1) Because you really notice the thing that you add last. If you have 9 out of 10 ingredients and it doesn’t work, and then you learn the 10th ingredient, that is the thing you credit. You don’t notice the other elements of the system because without that 10th ingredient they didn’t work. But someone else missing elements 5 and 8 may add the 10th ingredient and find it doesn’t work for them. If a particular truth or element is the one that seems to transform your parenting (or any other area of life), that is what you share. You can easily be blind to how many other system elements are also necessary.

2) Because you share what your tribe or audience wants to hear. In any given social setting, some aspects of the system are socially palatable or socially high status. And so we may be aware of the whole system but pick the aspects of the system which will be approved to highlight. In conservative subcultures, that might be the boundaries and discipline line. In liberal subcultures (which is currently the mainstream culture in the UK), it is the individuality of the child and letting them express themselves line that will be better received. This adjusting of the message might be subconscious or conscious. Either way, it tailors its summary not to the system as a whole but the aspects that will be best received by the audience.

3) Because shifting systems requires a lopsided message. A better reason for offering a lopsided summary is if you want to try and shift a system.
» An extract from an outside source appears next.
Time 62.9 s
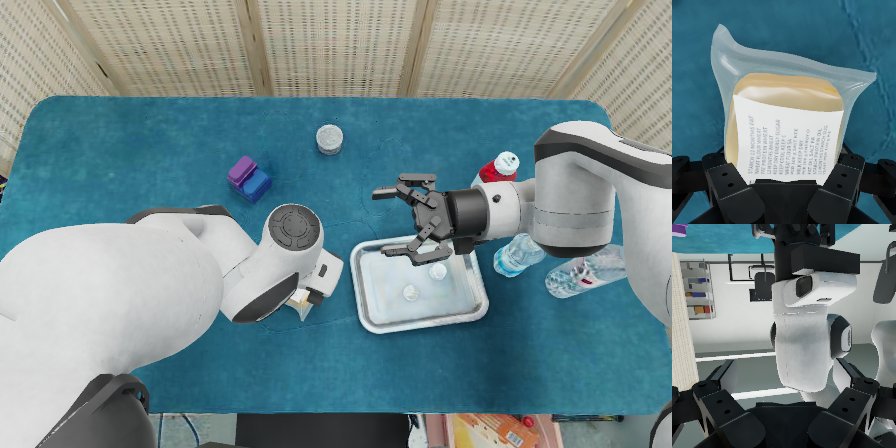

If you think the culture around you has a system missing key elements, you can try and give a more balanced system. But often, people hearing a balanced system take what they like and ignore what they don’t like. So perhaps the way to shift a system is to share a simplified message focused on what is missing. This is the key, this is the answer.

Moving away from parenting, this is one of the challenges in preaching. When do we preach the balance of the whole Biblical message on a topic. And when do we allow a “lopsided” summary from a particular passage to challenge our system? The truth is the whole of what the Bible teaches, but the Bible itself has passages emphasising one particular aspect or part of the truth. And perhaps that is what our audience need to hear in that moment.

One thought on “Systems thinking, and why it is sometimes right to be lopsided

  1. You make a good point about the reality often being closer than the short summaries, and I like your application to sermons. I agree that one must often be lopsided in order to have impact, but sermons are long enough that you can sketch the fuller picture even though most of your time may be spent where you think the gap in your congregation’s thinking or practice is.